Thursday, January 22, 2015

Mum with 'insane' pumping skills breaks world record

She may have had a hard time breastfeeding her own four kids, but Amelia Boomker has helped feed thousands of other people’s babies.(canvas prints photo on canvas canvas prints online)

Between 2008 and 2013, the mum from Bolingbrook, Illinois, donated almost 483 litres of breast milk to the Indiana Mothers' Milk Bank in Indianapolis – enough for her to recently take out the Guinness World Record for breast milk donation.

Boomker said she’s proud she’s been able produce plenty of milk for both her own children and those of strangers.

“We joke that there was probably a wet nurse somewhere in the family tree,” the 36-year-old told TODAY.com.

The donated milk is pasteurised and then given to babies in hospitals in and around Illinois, with premature and ill infants in neonatal intensive care units getting priority treatment.
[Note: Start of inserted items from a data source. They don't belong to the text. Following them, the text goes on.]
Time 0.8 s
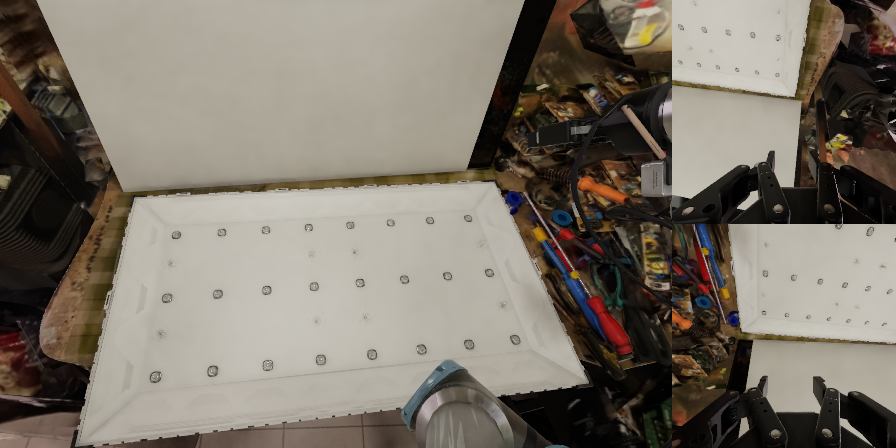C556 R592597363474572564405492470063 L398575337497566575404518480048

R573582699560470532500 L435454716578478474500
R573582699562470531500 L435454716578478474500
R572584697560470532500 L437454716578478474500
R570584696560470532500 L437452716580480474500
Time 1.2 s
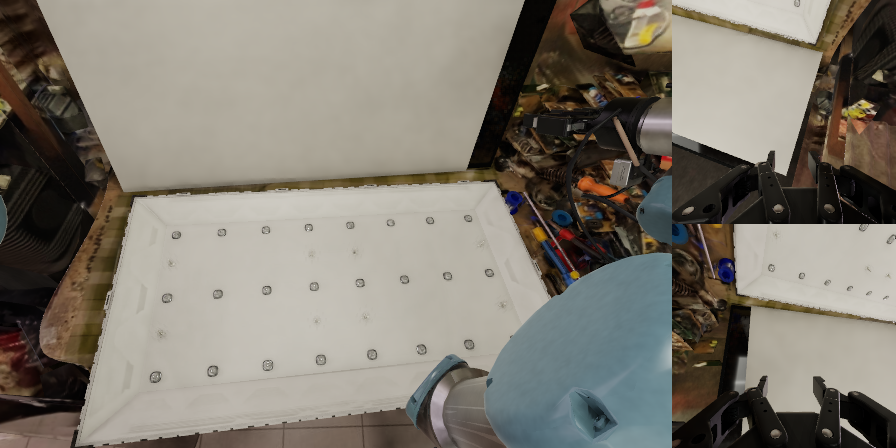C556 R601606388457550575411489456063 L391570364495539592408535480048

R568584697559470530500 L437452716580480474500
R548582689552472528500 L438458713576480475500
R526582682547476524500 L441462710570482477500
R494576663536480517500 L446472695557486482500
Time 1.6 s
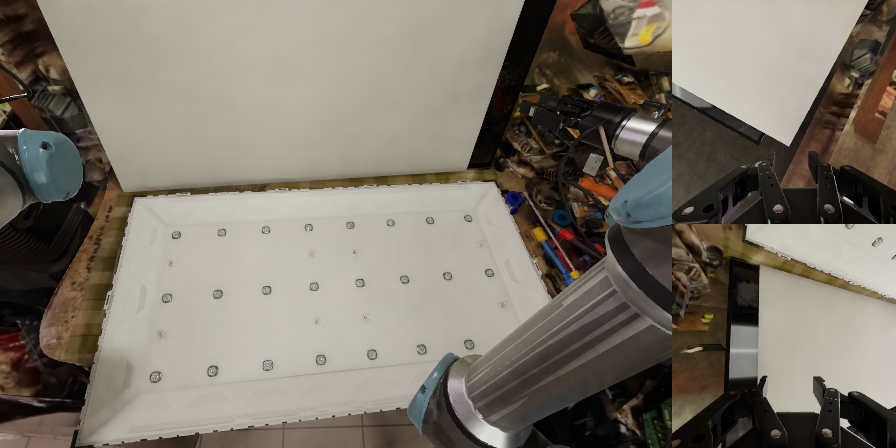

Boomker has donated enough milk to fill 4000 milk bottles - the equivalent of 241 2-litre bottles, or 2047 coffee cups - which have helped feed thousands of babies, said Carissa Hawkins, spokesperson for the Indiana Mothers' Milk Bank.

“It just so happens that Amelia … has some pumping skills,” Hawkins said. “It’s just insane.”

But all that milk doesn’t mean that breastfeeding was an easy act for Boomker and her four children, according to Today Moms.

Her eldest child, Danny, now 9, was born with a heart condition and had to be tube-fed. It meant Boomker spent a lot of time in the hospital’s lactation room pumping milk for her sick son.

Next, her son Liam, 6, had a high palate and couldn’t latch, while Ryan, 4, never took to breastfeeding. Connor, 18 months old, was only able to do it for a few weeks, but she continues to express three times a day for him.

But Boomker persevered, continuing to pump and donating any excess milk to the local bank – in fact, before breaking the current record she had donated 207 litres to another milk bank.

The IT worker says that consistency is the key to successful pumping, and she’s grateful that her employer is understanding and flexible about her activities, as she pumps in a lactation room on site a few times a day.      

Boomker plans to continue donating, and hopes that other mums are encouraged by her story.

“I hope that the record continues to get beaten because frankly that means much more milk is getting donated,” she said.